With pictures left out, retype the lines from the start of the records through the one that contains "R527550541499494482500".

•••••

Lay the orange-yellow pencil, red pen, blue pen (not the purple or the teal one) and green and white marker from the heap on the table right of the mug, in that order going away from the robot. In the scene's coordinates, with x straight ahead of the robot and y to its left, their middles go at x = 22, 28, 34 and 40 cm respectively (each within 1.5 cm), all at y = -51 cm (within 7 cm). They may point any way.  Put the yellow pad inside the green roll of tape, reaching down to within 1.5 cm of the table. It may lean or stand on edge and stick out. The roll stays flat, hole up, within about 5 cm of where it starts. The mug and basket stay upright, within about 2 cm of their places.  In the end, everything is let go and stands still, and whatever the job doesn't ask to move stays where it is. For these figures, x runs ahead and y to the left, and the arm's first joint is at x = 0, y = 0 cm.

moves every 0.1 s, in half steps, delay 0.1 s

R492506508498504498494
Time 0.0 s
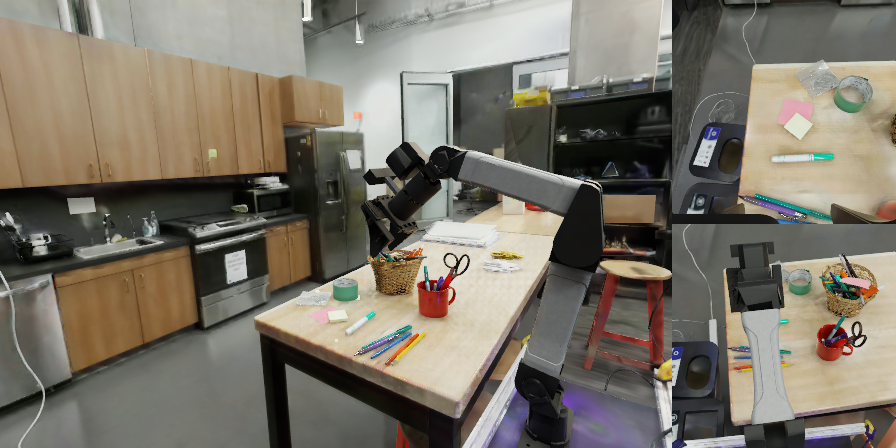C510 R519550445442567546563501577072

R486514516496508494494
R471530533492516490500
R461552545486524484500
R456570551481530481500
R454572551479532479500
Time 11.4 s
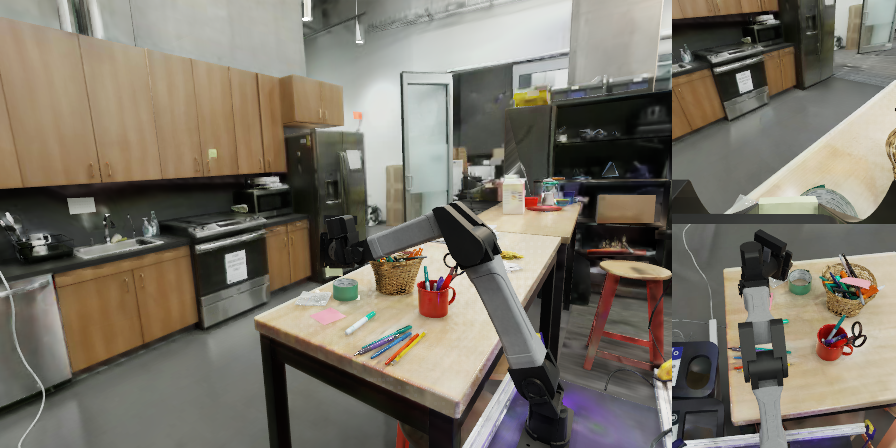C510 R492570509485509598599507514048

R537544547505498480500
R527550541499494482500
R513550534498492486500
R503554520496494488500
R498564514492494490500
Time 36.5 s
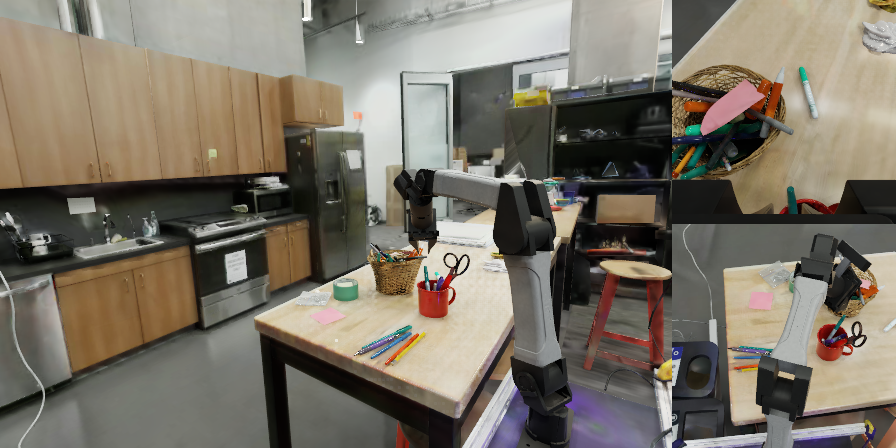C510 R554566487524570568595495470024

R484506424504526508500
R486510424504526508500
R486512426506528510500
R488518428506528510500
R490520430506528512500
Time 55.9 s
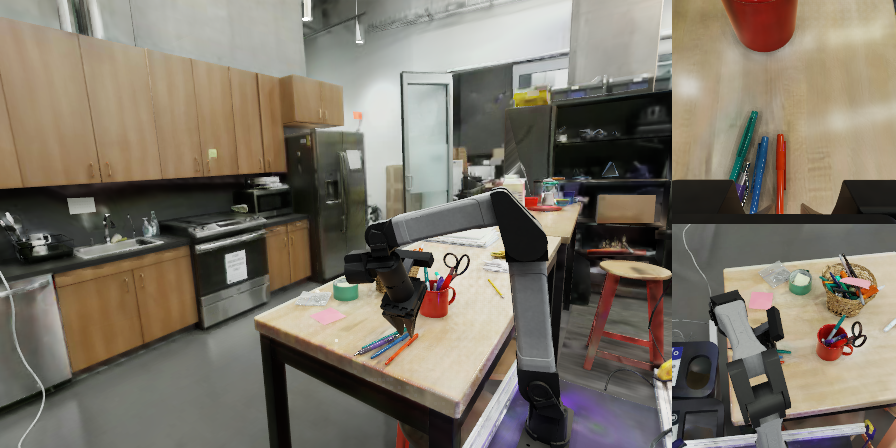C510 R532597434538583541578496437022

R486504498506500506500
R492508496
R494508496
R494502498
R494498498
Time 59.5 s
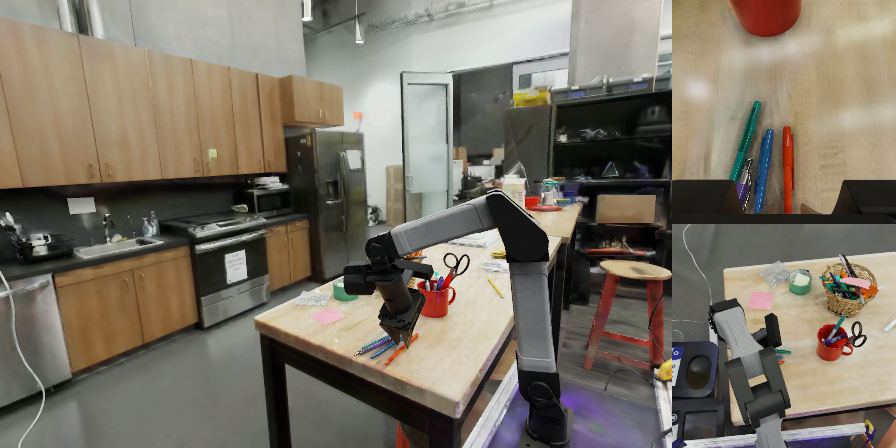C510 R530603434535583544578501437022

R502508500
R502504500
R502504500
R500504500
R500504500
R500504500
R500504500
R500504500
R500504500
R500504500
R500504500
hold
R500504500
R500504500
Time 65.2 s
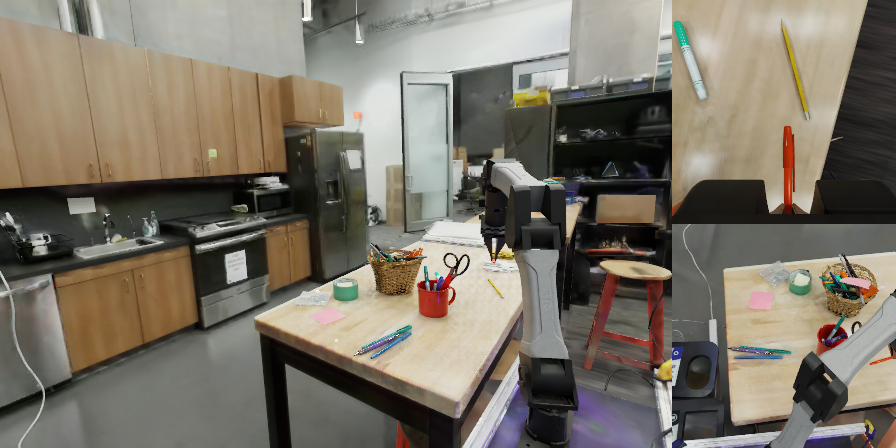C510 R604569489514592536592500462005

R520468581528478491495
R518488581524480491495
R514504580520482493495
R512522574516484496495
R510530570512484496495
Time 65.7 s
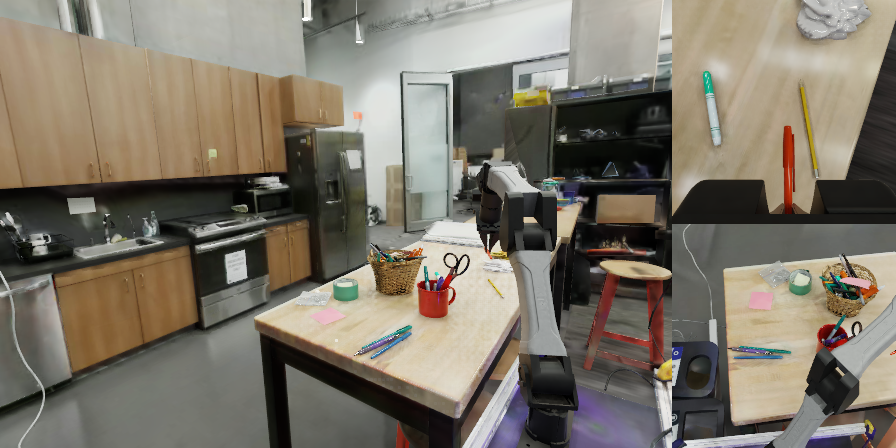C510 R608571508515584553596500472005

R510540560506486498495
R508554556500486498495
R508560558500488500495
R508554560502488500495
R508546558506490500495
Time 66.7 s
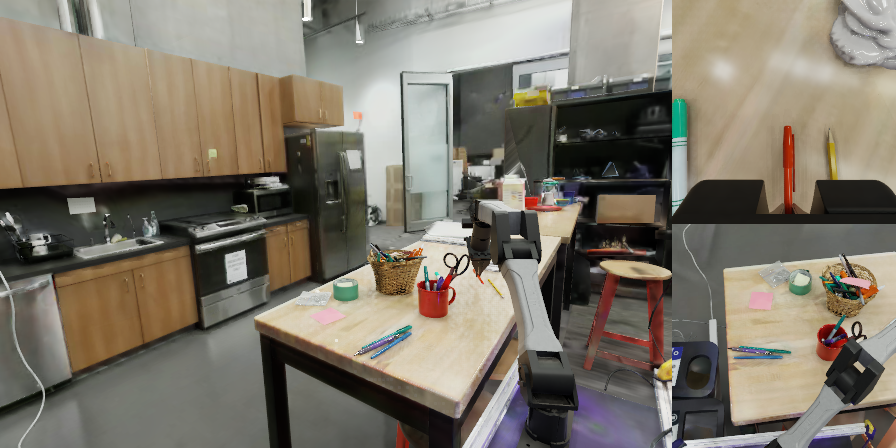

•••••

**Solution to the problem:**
Lay the orange-yellow pencil, red pen, blue pen (not the purple or the teal one) and green and white marker from the heap on the table right of the mug, in that order going away from the robot. In the scene's coordinates, with x straight ahead of the robot and y to its left, their middles go at x = 22, 28, 34 and 40 cm respectively (each within 1.5 cm), all at y = -51 cm (within 7 cm). They may point any way.  Put the yellow pad inside the green roll of tape, reaching down to within 1.5 cm of the table. It may lean or stand on edge and stick out. The roll stays flat, hole up, within about 5 cm of where it starts. The mug and basket stay upright, within about 2 cm of their places.  In the end, everything is let go and stands still, and whatever the job doesn't ask to move stays where it is. For these figures, x runs ahead and y to the left, and the arm's first joint is at x = 0, y = 0 cm.

moves every 0.1 s, in half steps, delay 0.1 s

R492506508498504498494
Time 0.0 s
C510 R519550445442567546563501577072

R486514516496508494494
R471530533492516490500
R461552545486524484500
R456570551481530481500
R454572551479532479500
Time 11.4 s
C510 R492570509485509598599507514048

R537544547505498480500
R527550541499494482500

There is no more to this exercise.